05 December 2014

What will be the new cancer diagnostic devices?

Anton Buzdin, Post-science

Within the framework of the project "Where is a high-tech business born?", post-science experts talk about promising research tasks, the solution of which will not only produce a scientific and technological breakthrough, but will also have a noticeable economic effect. Doctor of Biological Sciences Anton Buzdin talks about promising methods of diagnosing oncological diseases.

As we know, anything is possible in the future. Let's take a regular mobile phone. It has not been just a phone for a long time, this device has gone very far from the device with a handset and a disk that we remember from childhood. The mobile phone includes a camera, a video camera, a calculator, a timer, a notebook and much more. The same thing can happen with a device that performs cancer diagnostics. But is it possible to create a fundamentally new device that would replace all existing ones and give some new paradigm for cancer diagnosis? Presumably, this is possible.

Cancer diagnosis is a very broad topic. If we are talking about early diagnosis of the fact that a malignant tumor is beginning to develop somewhere in a person, obviously, such a device would examine blood samples and other physiological fluids, analyze the accumulation of mutations and, if a certain threshold number is exceeded, would give an alarm signal. We are talking about mutations, because with the development of cancer, repair mechanisms deteriorate, mechanisms that contain the DNA of the cell in order. That is, when some damage occurs – and they occur all the time – the repair mechanisms eliminate them. Imagine that a cleaning strike has started at the airport. This will lead to the fact that a clean airport will turn into a sewer. The same thing happens with the genome of a cancer cell. The reparation system is somehow taken out of the game either "intentionally" or accidentally under the influence of some unfavorable environmental factors. This previously neat and pretty mechanism for maintaining the genome stops working, and the genome becomes literally a garbage dump, in which a huge number of mutations accumulate.

Thus, it turns out that a cancer cell contains much more mutations than a normal one. Cancer cells grow and die intensively, as our immune system fights them. In addition, due to the mechanism of growth of tumor tissue, some cells lack resources, they are clogged by more successful, arrogant and rapidly multiplying brethren, and they die, and fragments of their genome enter the blood, urine, and so on. Therefore, DNA fragments of deceased cancer cells are present in the blood. And if the threshold level of mutant variants of DNA molecules is exceeded in the blood, then this may be a signal that something is wrong in the body. I would venture to assume that not only cancers, but also inflammatory processes, chronic infections and so on lead to this. But in any case, the detection of an increased number of mutations in DNA will indicate that it is worth concentrating on finding some internal problems of the body.

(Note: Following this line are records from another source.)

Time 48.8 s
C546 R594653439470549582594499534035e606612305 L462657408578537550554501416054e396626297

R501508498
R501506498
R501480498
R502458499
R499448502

After that, it is necessary to systematically examine the entire body. To do this, you can design a device that will report exactly where the tumor was formed. After that, obviously, you need to somehow understand what this tumor is, take a sample of biomaterial for laboratory tests, which are already very complex and quite effective. For this purpose, a third device can be used, which is precise, directly from the tumor development site, no matter how small it is, to take a sample of biomaterial. At the moment, this is a very difficult task, and in some cases it is simply impossible to take the material. Next, the biomaterial must be analyzed using various laboratory tests that will immediately give answers to all questions. This may be the fourth device.

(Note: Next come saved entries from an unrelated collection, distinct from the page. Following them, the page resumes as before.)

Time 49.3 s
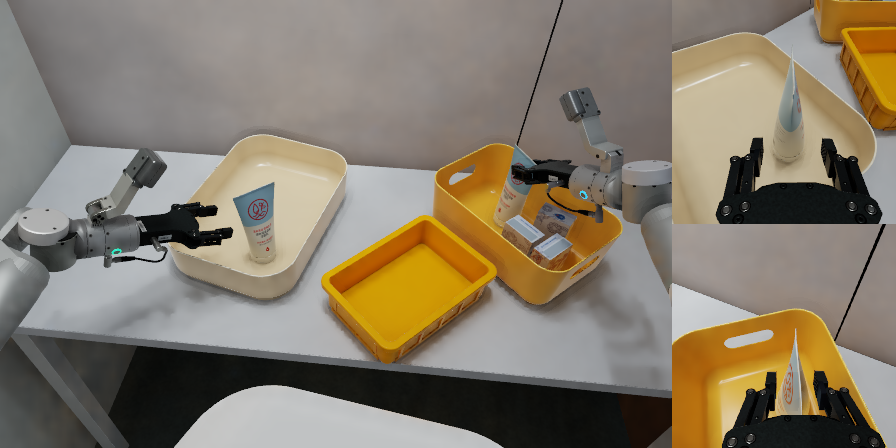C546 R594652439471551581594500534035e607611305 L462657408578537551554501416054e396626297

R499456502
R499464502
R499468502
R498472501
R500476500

In any case, the principle of universal early diagnosis, as it seems to me, can be built on the analysis of a large array of DNA molecules. It is the modification of DNA analysis methods, as I think, that is the most promising direction in this field. This does not mean that in the future, necessarily child approaches will be used relative to those that exist now. Most likely, these will be some fundamentally new technological processes that allow faster and cheaper DNA research.

In general, DNA analysis methods are developing very quickly. Thus, methods of large-scale and relatively cheap determination of the DNA structure have become known since 2005, and have been widely used since 2008-2009. And although the interest in this topic is huge all over the world, unfortunately, the development of technology has slowed down somewhat in recent years, and not for scientific and technical reasons. The branch of production of sequencers (devices for determining the structure of DNA) and new generation reagents was actually monopolized by several manufacturers, which led to the fact that prices for the read nucleotide (an analogue of a bit of information) actually stopped falling some time ago. This is a completely unacceptable situation, despite the fact that progress is running forward by leaps and bounds. Apparently, this is due to the fact that large companies that have monopolized the market are busy buying up competing technologies at early stages of development and do not allow the expansion of the competitive field. Thus, the technologies that could displace them simply do not reach their final incarnation.

About the author:
Anton Buzdin – Doctor of Biological Sciences, Head of the group of genomic analysis of cell signaling systems
Institute of Bioorganic Chemistry named after Academicians M. M. Shemyakin and Yu. A. Ovchinnikov of the Russian Academy of Sciences.